To evaluate an antisense oligodeoxynucleotide (AS-ODN) targeted against vascular endothelial growth factor for its effects on ocular angiogenesis and its intraocular localization in a nonhuman primate model of iris neovascularization.
Bilateral laser retinal vein occlusion was performed in monkeys, followed by intravitreal injections of a vascular endothelial growth factor–specific AS-ODN or control. Serial fluorescein angiograms were graded in a masked manner to measure iris neovascularization. Localization was determined using a fluorescent-labeled AS-ODN and confocal microscopy on fixed tissue.

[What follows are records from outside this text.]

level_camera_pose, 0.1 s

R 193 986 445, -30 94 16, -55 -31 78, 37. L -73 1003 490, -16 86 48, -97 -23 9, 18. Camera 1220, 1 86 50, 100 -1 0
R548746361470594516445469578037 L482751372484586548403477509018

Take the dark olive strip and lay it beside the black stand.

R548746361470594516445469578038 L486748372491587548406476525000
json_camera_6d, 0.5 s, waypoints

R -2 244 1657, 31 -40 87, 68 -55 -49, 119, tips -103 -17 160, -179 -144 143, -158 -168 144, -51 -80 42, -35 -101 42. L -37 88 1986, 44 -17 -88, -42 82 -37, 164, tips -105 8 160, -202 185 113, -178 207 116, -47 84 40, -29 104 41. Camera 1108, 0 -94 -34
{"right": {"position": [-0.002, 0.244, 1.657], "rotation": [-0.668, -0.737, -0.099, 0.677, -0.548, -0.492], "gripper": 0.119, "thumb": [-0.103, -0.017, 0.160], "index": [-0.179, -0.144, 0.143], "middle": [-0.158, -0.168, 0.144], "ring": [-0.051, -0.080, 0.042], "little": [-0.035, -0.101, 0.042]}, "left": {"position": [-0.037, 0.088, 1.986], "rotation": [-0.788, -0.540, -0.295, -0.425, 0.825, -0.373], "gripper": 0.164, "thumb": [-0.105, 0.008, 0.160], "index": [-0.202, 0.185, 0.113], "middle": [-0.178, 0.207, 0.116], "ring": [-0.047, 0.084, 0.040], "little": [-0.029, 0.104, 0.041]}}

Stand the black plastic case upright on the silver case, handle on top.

Intravitreally injected vascular endothelial growth factor–specific AS-ODN localized to the retina, in the ganglion cell layer, inner nuclear layer, outer plexiform layer, photoreceptor outer segments, and retinal pigment epithelium. In 8 animals tested with 3μM ODN, AS-ODN–treated eyes had a significant reduction in iris neovascularization compared with control fellow eyes (P = .006, MIXOR analysis). Overall, in 17 animals tested across a range of ODN concentrations (0.1-50.0μM), AS-ODN–treated eyes were more likely to have lower iris neovascularization grades (P = .006, McNemar test) and the absence of iris neovascularization (P< .001, mixed-effects logistic regression model).
Antisense ODNs that target vascular endothelial growth factor delivered to the retina via intravitreal injection reduced iris neovascularization in this model.
Antisense ODNs against vascular endothelial growth factor may have therapeutic potential for neovascular eye diseases.